Mia, who lives in Los Angeles, takes lessons and shoots at summer camp and can't wait until her mother, Courtney Smith, buys her a bow. "I just find it really fun," she says.
Elizabeth, who lives in Burbank, Calif., is "kind of channeling Katniss," says her dad, Darryl Kinson, who also has taken up the sport. "It's pretty empowering," he says.
His daughter says the first time she picked up a bow, "everything felt right. It felt like I was supposed to do this." She's taking lessons and says, "I am willing to dedicate all my life to archery to become the best."
Archery associations, clubs and shops across the nation say the sport is experiencing a surge of interest led by young girls that also includes boys, women and men. They expect even more attention after archery competitions at the Summer Olympic Games in London.
Affiliate clubs of USA Archery, which fields the Olympic team, "are overwhelmed with new archers - especially young women - wanting to try the sport," says USA Archery spokeswoman Teresa Iaconi. The organization doesn't track participation by gender, but she says its youth divisions are now its largest.

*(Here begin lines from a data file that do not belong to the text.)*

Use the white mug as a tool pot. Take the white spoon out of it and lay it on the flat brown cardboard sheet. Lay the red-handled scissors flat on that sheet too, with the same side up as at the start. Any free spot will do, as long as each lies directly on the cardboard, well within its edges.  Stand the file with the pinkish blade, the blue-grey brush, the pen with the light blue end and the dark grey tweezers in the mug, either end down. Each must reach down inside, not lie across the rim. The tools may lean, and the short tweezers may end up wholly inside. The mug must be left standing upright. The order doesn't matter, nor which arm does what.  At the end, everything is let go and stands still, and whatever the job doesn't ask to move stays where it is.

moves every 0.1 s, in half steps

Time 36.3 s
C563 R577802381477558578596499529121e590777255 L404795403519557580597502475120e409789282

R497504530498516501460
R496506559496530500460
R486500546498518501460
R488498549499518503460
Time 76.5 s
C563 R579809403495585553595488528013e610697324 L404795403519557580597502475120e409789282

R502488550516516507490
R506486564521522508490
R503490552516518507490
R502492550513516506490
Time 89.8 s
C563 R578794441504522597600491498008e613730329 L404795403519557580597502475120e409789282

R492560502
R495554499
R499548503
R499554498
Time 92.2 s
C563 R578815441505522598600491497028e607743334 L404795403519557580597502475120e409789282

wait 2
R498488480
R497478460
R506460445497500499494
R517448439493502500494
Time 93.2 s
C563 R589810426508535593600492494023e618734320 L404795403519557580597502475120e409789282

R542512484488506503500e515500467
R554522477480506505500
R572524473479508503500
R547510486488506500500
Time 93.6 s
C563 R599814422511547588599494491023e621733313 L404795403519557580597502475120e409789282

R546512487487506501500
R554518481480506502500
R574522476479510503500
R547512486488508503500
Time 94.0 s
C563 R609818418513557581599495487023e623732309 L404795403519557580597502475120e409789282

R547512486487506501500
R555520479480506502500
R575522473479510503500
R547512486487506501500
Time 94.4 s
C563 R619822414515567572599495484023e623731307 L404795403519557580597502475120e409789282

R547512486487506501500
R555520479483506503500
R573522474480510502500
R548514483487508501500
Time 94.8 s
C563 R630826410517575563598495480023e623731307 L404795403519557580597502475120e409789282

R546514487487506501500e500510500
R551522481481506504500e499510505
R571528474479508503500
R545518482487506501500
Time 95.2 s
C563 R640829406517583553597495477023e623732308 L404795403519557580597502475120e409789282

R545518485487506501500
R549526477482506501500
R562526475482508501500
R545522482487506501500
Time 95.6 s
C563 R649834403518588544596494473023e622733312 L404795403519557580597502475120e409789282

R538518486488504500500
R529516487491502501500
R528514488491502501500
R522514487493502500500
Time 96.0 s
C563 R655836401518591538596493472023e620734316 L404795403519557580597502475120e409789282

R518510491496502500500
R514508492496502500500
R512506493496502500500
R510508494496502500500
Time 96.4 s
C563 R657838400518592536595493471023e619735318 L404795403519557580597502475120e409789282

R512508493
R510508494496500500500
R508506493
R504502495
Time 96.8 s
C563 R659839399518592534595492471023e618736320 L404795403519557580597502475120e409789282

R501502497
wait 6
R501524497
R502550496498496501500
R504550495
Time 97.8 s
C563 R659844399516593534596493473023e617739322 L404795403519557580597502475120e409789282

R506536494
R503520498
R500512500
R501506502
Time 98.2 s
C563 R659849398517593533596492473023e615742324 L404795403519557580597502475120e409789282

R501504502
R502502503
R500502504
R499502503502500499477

Bruce Cull, president of the National Field Archery Assocation, says membership is up about 5% this year, largely driven by younger archers. "Hollywood has had a huge impact on archery," he says. "Young girls see the appeal because they see somebody cool doing it."
Boys enthusiastic, too
Van Webster, director of instruction for the Pasadena Roving Archers, a non-profit California club that offers free lessons for first-timers, says it's a good sport for youngsters because it's safe and easy to learn.
Excelling, though, is a challenge that requires discipline and focus. "To do this you have to have a passion for it," he says. Webster says attendance at Saturday morning lessons has doubled to about 160 since the beginning of the year.
•Interest in archery "just went ballistic" after the Hunger Games movie was released in March, says Terry Pryor, owner of the Archery Custom Shop in Forest Park, Ill. The first book was published in 2008.
More boys are catching the bug, too. They're inspired by Hawkeye, an archer in this year's superhero movie The Avengers, he says. "We've gone from 10 lessons a week to 35," Pryor says, and "foot traffic is a whole lot more than it was."
•Lessons have overtaken tournaments and raffles as the top revenue source for the non-profit New Castle 100 Archers, a Delaware club, says Rick Hahn, a board of directors member.
"Between the Olympics and The Hunger Games, we're really taking off," he says. "In the course of six months, we've gone from a few people a week (taking lessons) to 40-plus."
•J.T. Hatcher, an archery coach at Ripley Middle School in Ripley, W. Va., already is getting calls from parents whose children want a spot on the 6th grade team. Last year, more than 70 students tried out for the school's two teams. "There's more interest all the time," he says.
More girls turning pro
Ginger Morehead, a professional archer who has won several world championships and shooter of the year titles, says "women's personalities are more suited" to the sport because focus and patience are as important as strength and agility. "Females in general are better at sports that involve aiming," she says.
More girls are turning professional in their teens, Morehead says. "I'm getting beat up pretty good this season by several young girls," she says. Professionals compete for cash at events sponsored by archery clubs and associations.
Christiana-Marie Wilburn, 17, started shooting in August 2011 and in February won the Nevada State Tournament sponsored by the National Archery in the Schools program, which promotes target archery nationwide.
"At first I was lucky if I hit the target at all," she says, but practicing with her school team, with a coach and on her own improved her skills. Wilburn, who lives in Las Vegas, hopes to join her college team when she starts school in Austria this fall.
Her advice to rookies: "Don't get discouraged if it doesn't go right the first few times" and learn safety precuations from a pro. "Stick with it," she advises. "I really like the concentration that goes into it."
Elizabeth Kinson doesn't need persuading. "It's fun," she says, "and it makes me feel really powerful."